This week’s parshah contains the commandment to recite Birkas HaMazon, the Grace after Meals. “And you shall eat, and you shall be satisfied and you will bless G-d.” The obligation to recite this blessing is only if one has been satiated by eating the food. If one were to just nibble or snack, there would be no obligation to recite the Birkas HaMazon.
What is the ultimate reason we depend on food for life? Why would G-d create us in a way that forces us to depend on lower forms of life?
According to the great Kabbalist, Rabbi Yitzchak Luria, known as the Arizal, we do not really live by eating physical food. Food contains within it Divine “sparks” of energy that nourish the soul. “Man does not live by bread alone, but by the word of G-d does man live.” It’s not the physical bread but the Divine force that is contained within the bread that sustains us.

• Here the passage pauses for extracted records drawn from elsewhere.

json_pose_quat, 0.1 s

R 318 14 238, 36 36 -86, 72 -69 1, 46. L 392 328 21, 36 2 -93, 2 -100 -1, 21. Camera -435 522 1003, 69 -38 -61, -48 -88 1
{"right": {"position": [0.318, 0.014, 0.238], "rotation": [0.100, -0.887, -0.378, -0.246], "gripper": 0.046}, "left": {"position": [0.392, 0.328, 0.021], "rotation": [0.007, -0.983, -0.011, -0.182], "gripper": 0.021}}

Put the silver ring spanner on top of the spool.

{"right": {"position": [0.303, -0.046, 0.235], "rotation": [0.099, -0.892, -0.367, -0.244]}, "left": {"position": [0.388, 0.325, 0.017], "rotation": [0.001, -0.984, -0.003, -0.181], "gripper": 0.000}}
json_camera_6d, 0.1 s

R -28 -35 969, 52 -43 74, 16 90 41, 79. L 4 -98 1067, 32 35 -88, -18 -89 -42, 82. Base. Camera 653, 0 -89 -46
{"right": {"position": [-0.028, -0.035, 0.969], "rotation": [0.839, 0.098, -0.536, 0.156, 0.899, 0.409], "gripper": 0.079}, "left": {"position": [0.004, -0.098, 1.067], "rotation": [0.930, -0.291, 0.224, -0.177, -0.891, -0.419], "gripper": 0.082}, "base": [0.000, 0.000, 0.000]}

When we are more spiritually oriented, we can more easily access and internalize the spiritual energy that is embedded within the food that we ingest. Once we feel the spiritual energy’s effects on us we no longer feel hungry. We are satisfied.
According to Jewish law, we are obligated to recite Grace after Meals only if we are full. But the Talmud states that G-d favors the Jewish people because ““How can I not favor those who are strict and recite the Grace after Meals even if they eat only a k’zayis—the size of an olive—or k’beitza—the size of an egg?” By reciting the blessing—which is usually reserved for one who is satiated—even after eating only the small amount of an olive or an egg, it is a sign that even this reduced amount has accomplished its goal of satisfying one’s hunger for spiritual energy. It is indicative of a heightened spiritual sensitivity that enables satisfaction with much less eating.

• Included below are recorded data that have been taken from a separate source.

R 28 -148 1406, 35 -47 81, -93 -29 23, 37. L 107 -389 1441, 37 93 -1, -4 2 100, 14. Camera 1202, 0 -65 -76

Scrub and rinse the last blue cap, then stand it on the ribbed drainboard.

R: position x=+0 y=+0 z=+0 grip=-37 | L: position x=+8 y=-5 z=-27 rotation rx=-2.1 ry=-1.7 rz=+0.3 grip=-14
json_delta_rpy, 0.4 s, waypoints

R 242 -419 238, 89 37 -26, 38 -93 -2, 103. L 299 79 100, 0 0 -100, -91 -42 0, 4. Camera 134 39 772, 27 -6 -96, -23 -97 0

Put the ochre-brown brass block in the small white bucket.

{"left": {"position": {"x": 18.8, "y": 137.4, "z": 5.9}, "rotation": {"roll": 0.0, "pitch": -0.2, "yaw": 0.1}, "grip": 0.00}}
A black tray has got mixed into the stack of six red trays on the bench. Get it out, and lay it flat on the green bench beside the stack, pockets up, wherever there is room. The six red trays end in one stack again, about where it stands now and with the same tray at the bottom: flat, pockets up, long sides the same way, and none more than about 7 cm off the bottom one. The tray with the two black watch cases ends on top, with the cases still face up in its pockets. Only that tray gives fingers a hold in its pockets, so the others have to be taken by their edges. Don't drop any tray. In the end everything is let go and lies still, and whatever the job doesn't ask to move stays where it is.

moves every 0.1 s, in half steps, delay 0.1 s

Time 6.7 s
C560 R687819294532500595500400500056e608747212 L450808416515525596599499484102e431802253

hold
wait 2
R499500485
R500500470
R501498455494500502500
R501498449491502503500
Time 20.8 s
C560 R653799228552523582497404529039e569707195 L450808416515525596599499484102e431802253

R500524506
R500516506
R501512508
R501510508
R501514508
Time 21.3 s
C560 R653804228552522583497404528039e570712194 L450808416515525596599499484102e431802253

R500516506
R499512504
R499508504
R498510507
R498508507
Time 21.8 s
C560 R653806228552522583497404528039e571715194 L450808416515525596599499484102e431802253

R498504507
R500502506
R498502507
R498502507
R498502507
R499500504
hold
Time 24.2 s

However, within this heightened level of spirituality there are two levels: there are those who can extract, digest and absorb the spiritual energy by eating only the small amount of food equivalent to an olive, and those who need the relatively larger size of an egg.
At this point we ought to ponder the difference between the “olive Jew” and the “egg Jew,” and how they relate to us today.
The olive is seen as the symbol of spiritual light because olive oil can be burned to produce a pure light. Olive oil represents the “secrets of the secrets,” the most unknowable aspects of Torah that will only be revealed in the Messianic Era. And just as the olive must be crushed to produce the oil, so too, we have been told, the future Messianic secrets will come after we have endured the painful and crushing period of exile.
However, not everyone has undergone the brutal and crushing effects of exile as did the Jews of the Holocaust and of countless other tragedies is our history. Perhaps they are not as “sophisticated” as the olive Jews, but nevertheless they still deserve to recite the final blessing after the “banquet” of exile because they are like the egg. The egg is a food we eat on Passover and is therefore associated with liberation. It is a unique food in that the longer you cook it the harder it gets.
Just by virtue of our long stay in exile, we have become hardened, even though we have sometimes lived in conditions where Judaism can thrive and where we have enjoyed the blessing of prosperity. We have been hardened—in a positive way. We have withstood the centuries and millennia of exile, and that toughness has enabled us to be more spiritually sensitive than many of our forbearers.
So whether we are “olive Jews” or just “egg Jews,” we are more than satiated and content (excuse the pun: and “fed up”) with the challenges posed by exile. We are ready to pronounce the final blessing on the banquet of exile as we enter into the feast of the Messianic Age, imminently!